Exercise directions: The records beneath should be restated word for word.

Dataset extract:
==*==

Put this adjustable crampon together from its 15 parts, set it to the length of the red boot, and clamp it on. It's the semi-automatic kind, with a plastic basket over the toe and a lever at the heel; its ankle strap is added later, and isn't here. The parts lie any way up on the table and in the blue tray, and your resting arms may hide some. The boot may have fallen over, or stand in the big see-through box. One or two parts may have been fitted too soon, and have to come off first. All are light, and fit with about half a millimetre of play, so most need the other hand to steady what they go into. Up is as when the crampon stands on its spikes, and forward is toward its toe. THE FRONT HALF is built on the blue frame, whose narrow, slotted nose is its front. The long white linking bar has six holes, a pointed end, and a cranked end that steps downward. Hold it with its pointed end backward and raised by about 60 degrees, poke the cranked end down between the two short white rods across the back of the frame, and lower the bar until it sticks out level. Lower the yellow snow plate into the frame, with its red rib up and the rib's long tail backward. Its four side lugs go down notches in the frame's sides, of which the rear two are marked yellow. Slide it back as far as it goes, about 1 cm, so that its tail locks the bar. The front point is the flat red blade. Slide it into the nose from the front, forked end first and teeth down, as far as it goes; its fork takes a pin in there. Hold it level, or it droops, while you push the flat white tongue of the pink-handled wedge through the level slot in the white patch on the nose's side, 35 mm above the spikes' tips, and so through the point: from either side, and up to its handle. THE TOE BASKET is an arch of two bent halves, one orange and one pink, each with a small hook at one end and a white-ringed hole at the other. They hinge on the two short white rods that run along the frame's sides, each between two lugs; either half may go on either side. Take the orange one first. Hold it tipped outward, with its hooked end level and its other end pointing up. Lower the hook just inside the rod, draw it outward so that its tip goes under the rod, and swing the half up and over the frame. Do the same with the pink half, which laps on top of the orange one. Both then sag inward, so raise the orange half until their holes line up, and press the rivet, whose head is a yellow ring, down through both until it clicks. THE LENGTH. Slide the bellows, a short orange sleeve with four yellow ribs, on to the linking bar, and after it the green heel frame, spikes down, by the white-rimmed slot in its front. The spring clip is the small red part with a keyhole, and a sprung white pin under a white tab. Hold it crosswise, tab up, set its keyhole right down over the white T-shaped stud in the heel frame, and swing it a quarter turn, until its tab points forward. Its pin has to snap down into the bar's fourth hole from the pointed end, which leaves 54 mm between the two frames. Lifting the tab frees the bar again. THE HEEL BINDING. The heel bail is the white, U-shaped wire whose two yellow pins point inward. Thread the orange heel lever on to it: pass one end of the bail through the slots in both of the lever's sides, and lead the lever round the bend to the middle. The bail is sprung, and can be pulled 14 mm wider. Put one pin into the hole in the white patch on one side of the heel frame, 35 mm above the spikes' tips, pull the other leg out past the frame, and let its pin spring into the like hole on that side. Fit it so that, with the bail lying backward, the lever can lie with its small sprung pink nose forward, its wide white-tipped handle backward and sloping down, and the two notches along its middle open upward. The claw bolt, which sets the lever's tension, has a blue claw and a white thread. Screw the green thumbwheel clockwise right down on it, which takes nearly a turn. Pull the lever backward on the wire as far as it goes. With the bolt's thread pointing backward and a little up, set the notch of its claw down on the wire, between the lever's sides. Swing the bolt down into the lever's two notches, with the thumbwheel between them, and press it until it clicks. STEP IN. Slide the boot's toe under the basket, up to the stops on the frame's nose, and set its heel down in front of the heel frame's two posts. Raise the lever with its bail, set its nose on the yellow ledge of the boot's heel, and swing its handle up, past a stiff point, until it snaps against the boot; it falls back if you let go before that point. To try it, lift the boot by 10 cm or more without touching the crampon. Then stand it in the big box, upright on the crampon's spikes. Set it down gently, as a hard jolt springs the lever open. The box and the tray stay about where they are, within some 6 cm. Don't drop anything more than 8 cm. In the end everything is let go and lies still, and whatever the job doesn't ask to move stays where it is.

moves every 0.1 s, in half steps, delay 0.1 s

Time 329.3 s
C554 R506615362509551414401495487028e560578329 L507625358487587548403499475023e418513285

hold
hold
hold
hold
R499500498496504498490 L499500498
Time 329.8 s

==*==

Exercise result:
Put this adjustable crampon together from its 15 parts, set it to the length of the red boot, and clamp it on. It's the semi-automatic kind, with a plastic basket over the toe and a lever at the heel; its ankle strap is added later, and isn't here. The parts lie any way up on the table and in the blue tray, and your resting arms may hide some. The boot may have fallen over, or stand in the big see-through box. One or two parts may have been fitted too soon, and have to come off first. All are light, and fit with about half a millimetre of play, so most need the other hand to steady what they go into. Up is as when the crampon stands on its spikes, and forward is toward its toe. THE FRONT HALF is built on the blue frame, whose narrow, slotted nose is its front. The long white linking bar has six holes, a pointed end, and a cranked end that steps downward. Hold it with its pointed end backward and raised by about 60 degrees, poke the cranked end down between the two short white rods across the back of the frame, and lower the bar until it sticks out level. Lower the yellow snow plate into the frame, with its red rib up and the rib's long tail backward. Its four side lugs go down notches in the frame's sides, of which the rear two are marked yellow. Slide it back as far as it goes, about 1 cm, so that its tail locks the bar. The front point is the flat red blade. Slide it into the nose from the front, forked end first and teeth down, as far as it goes; its fork takes a pin in there. Hold it level, or it droops, while you push the flat white tongue of the pink-handled wedge through the level slot in the white patch on the nose's side, 35 mm above the spikes' tips, and so through the point: from either side, and up to its handle. THE TOE BASKET is an arch of two bent halves, one orange and one pink, each with a small hook at one end and a white-ringed hole at the other. They hinge on the two short white rods that run along the frame's sides, each between two lugs; either half may go on either side. Take the orange one first. Hold it tipped outward, with its hooked end level and its other end pointing up. Lower the hook just inside the rod, draw it outward so that its tip goes under the rod, and swing the half up and over the frame. Do the same with the pink half, which laps on top of the orange one. Both then sag inward, so raise the orange half until their holes line up, and press the rivet, whose head is a yellow ring, down through both until it clicks. THE LENGTH. Slide the bellows, a short orange sleeve with four yellow ribs, on to the linking bar, and after it the green heel frame, spikes down, by the white-rimmed slot in its front. The spring clip is the small red part with a keyhole, and a sprung white pin under a white tab. Hold it crosswise, tab up, set its keyhole right down over the white T-shaped stud in the heel frame, and swing it a quarter turn, until its tab points forward. Its pin has to snap down into the bar's fourth hole from the pointed end, which leaves 54 mm between the two frames. Lifting the tab frees the bar again. THE HEEL BINDING. The heel bail is the white, U-shaped wire whose two yellow pins point inward. Thread the orange heel lever on to it: pass one end of the bail through the slots in both of the lever's sides, and lead the lever round the bend to the middle. The bail is sprung, and can be pulled 14 mm wider. Put one pin into the hole in the white patch on one side of the heel frame, 35 mm above the spikes' tips, pull the other leg out past the frame, and let its pin spring into the like hole on that side. Fit it so that, with the bail lying backward, the lever can lie with its small sprung pink nose forward, its wide white-tipped handle backward and sloping down, and the two notches along its middle open upward. The claw bolt, which sets the lever's tension, has a blue claw and a white thread. Screw the green thumbwheel clockwise right down on it, which takes nearly a turn. Pull the lever backward on the wire as far as it goes. With the bolt's thread pointing backward and a little up, set the notch of its claw down on the wire, between the lever's sides. Swing the bolt down into the lever's two notches, with the thumbwheel between them, and press it until it clicks. STEP IN. Slide the boot's toe under the basket, up to the stops on the frame's nose, and set its heel down in front of the heel frame's two posts. Raise the lever with its bail, set its nose on the yellow ledge of the boot's heel, and swing its handle up, past a stiff point, until it snaps against the boot; it falls back if you let go before that point. To try it, lift the boot by 10 cm or more without touching the crampon. Then stand it in the big box, upright on the crampon's spikes. Set it down gently, as a hard jolt springs the lever open. The box and the tray stay about where they are, within some 6 cm. Don't drop anything more than 8 cm. In the end everything is let go and lies still, and whatever the job doesn't ask to move stays where it is.

moves every 0.1 s, in half steps, delay 0.1 s

Time 329.3 s
C554 R506615362509551414401495487028e560578329 L507625358487587548403499475023e418513285

hold
hold
hold
hold
R499500498496504498490 L499500498
Time 329.8 s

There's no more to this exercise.